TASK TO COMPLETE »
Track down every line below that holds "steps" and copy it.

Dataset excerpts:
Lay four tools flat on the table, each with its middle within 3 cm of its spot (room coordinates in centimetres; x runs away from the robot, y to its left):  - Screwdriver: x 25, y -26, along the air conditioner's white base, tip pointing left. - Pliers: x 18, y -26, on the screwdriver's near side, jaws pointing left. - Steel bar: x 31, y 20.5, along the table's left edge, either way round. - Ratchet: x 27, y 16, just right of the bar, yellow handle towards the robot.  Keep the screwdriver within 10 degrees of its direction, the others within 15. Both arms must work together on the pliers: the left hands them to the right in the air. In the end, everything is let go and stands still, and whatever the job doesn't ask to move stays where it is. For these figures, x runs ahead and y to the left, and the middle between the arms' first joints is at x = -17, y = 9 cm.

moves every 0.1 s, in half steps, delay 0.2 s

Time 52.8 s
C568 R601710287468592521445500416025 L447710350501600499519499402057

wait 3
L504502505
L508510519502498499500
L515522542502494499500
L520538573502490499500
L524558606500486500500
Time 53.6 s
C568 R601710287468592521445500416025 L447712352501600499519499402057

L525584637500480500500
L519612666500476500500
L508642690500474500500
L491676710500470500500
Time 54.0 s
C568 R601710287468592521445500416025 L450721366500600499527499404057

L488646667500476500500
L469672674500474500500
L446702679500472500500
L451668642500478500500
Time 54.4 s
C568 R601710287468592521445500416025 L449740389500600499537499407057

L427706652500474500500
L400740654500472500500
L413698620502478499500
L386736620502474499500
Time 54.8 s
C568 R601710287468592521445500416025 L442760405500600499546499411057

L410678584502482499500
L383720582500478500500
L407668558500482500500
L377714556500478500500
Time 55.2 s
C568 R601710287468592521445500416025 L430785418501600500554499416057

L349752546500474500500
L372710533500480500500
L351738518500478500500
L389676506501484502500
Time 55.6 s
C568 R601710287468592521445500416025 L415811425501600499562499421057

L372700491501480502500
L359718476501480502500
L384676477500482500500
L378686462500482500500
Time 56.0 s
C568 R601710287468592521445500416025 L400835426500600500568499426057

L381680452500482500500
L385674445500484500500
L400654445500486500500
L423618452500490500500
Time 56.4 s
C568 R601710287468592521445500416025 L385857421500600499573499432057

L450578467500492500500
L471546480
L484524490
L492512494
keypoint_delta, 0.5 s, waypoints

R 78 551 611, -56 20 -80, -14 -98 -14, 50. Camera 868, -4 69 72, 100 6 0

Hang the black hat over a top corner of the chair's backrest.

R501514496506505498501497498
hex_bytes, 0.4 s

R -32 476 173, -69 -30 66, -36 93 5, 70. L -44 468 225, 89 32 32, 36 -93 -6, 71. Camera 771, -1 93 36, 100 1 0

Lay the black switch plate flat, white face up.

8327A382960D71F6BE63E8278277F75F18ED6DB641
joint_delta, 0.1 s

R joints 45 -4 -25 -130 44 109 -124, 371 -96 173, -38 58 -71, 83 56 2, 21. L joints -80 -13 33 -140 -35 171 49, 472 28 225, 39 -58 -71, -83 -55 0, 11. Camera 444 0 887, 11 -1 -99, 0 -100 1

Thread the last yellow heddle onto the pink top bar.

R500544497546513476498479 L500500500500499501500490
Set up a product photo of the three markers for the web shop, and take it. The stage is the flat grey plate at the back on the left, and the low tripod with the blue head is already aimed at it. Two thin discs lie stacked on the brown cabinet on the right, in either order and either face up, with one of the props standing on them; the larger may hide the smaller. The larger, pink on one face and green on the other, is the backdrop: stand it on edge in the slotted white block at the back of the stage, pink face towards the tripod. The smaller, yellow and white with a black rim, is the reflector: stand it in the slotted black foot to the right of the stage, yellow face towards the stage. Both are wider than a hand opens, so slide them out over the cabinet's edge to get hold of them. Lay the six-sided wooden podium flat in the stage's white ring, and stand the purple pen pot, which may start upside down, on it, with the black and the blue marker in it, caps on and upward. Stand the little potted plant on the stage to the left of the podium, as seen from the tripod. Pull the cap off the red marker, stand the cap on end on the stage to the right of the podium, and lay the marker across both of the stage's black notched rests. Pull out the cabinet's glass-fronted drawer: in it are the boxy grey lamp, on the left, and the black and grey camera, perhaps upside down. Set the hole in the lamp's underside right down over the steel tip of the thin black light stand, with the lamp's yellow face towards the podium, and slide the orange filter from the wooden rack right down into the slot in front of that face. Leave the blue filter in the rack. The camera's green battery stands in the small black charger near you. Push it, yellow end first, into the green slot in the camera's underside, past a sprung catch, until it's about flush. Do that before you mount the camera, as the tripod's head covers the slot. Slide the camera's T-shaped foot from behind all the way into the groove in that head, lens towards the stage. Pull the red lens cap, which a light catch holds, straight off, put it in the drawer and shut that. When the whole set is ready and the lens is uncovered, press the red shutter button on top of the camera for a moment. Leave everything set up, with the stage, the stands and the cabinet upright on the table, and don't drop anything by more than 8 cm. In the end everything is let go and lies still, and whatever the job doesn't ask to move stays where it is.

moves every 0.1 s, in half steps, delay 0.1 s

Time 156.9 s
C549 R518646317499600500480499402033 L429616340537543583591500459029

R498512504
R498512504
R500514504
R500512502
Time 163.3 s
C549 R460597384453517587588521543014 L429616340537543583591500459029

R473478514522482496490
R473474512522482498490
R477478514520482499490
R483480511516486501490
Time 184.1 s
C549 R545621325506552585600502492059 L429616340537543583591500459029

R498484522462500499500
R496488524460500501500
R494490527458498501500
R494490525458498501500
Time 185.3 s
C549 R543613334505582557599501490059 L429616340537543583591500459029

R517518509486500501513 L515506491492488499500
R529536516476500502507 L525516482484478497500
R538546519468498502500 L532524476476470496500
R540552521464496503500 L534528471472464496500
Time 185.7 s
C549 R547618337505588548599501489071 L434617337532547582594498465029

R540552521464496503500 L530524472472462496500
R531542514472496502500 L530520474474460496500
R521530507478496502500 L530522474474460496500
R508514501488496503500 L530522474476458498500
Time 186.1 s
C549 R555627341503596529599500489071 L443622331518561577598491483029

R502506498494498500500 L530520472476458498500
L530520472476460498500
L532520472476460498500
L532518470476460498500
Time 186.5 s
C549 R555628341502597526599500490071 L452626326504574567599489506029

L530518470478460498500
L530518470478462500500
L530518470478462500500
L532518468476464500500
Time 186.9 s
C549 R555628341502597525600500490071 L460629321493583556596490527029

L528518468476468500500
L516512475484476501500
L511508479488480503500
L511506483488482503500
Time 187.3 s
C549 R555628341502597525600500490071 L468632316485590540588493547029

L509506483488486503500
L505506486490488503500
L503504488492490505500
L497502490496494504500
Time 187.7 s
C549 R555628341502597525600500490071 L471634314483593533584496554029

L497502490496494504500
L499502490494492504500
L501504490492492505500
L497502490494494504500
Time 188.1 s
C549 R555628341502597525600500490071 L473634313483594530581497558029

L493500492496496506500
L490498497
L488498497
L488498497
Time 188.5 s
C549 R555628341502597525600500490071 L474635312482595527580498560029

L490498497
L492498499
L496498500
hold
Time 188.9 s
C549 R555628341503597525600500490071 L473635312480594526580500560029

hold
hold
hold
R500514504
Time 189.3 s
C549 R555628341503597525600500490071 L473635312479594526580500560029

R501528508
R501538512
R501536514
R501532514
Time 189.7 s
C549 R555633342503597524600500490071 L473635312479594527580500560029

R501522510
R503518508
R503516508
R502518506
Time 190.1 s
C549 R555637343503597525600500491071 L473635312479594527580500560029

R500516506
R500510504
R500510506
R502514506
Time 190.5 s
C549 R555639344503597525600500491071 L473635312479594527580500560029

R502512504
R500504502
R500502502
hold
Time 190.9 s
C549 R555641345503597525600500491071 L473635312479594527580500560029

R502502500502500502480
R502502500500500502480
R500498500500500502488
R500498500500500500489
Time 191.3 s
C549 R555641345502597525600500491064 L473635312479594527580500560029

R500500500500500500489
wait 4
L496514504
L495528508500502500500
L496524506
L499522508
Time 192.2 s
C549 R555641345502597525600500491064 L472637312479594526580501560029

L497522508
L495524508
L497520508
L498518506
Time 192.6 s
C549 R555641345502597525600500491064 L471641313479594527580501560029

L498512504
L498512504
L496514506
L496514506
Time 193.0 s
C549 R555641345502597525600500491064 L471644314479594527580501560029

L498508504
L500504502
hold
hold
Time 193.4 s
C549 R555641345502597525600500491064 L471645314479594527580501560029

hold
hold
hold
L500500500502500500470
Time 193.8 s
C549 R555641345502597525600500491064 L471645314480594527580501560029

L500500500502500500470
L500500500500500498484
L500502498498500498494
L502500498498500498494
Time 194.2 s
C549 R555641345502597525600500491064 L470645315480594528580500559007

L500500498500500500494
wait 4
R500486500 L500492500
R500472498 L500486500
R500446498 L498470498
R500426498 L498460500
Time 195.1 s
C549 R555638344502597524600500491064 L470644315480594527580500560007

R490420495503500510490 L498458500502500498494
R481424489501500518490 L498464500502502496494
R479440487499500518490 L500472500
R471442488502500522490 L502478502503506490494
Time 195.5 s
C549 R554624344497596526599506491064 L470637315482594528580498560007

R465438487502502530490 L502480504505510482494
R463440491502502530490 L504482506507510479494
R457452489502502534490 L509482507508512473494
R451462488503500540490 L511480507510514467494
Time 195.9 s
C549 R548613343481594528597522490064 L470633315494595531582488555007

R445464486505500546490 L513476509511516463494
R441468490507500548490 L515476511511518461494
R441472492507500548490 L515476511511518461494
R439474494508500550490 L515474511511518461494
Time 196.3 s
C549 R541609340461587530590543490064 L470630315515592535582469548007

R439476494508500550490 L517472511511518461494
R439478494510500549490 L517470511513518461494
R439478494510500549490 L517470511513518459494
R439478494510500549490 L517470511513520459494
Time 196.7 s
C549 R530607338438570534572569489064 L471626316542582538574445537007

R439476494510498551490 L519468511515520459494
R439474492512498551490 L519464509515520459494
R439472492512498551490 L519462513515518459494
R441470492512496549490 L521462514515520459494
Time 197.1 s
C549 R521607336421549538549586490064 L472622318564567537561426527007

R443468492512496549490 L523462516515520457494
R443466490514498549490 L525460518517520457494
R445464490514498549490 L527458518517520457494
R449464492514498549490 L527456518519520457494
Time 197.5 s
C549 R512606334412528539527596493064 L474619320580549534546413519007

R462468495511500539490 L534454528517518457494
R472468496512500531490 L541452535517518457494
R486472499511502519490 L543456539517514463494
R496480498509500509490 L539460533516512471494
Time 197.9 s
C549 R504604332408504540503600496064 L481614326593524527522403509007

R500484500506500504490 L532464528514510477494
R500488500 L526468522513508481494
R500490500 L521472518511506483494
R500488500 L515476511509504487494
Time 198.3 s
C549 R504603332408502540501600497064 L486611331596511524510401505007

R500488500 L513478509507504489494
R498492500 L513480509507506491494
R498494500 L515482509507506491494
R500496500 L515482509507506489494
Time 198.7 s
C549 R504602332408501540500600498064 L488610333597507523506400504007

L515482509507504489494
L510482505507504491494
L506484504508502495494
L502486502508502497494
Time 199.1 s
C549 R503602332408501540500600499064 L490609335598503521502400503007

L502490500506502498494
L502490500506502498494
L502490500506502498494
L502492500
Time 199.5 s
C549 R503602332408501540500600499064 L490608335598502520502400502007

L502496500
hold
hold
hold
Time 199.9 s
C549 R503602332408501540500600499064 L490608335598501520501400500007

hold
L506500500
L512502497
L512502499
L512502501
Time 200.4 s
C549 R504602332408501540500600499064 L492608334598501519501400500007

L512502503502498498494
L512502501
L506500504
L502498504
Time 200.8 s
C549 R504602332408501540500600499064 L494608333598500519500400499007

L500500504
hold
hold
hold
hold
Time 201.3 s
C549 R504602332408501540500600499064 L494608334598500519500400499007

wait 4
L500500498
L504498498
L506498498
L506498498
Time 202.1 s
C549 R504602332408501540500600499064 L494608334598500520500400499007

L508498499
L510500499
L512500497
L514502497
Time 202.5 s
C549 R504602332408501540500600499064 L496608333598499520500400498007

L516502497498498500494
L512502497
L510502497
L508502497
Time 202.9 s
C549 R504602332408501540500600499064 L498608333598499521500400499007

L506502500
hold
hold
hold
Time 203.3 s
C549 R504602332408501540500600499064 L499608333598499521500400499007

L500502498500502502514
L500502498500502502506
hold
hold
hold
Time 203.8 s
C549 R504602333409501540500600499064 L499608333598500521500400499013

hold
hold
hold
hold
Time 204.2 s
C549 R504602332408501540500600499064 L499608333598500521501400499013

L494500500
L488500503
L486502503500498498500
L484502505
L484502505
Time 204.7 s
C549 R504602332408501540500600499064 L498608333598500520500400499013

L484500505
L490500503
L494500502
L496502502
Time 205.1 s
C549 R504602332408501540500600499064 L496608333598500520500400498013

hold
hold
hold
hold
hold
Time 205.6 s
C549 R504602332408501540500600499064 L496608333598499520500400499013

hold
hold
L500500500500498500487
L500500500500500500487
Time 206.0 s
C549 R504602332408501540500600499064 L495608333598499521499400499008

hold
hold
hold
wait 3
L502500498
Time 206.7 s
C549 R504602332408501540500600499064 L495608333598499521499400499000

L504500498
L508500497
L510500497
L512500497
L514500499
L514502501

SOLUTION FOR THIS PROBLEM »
moves every 0.1 s, in half steps, delay 0.2 s
moves every 0.1 s, in half steps, delay 0.1 s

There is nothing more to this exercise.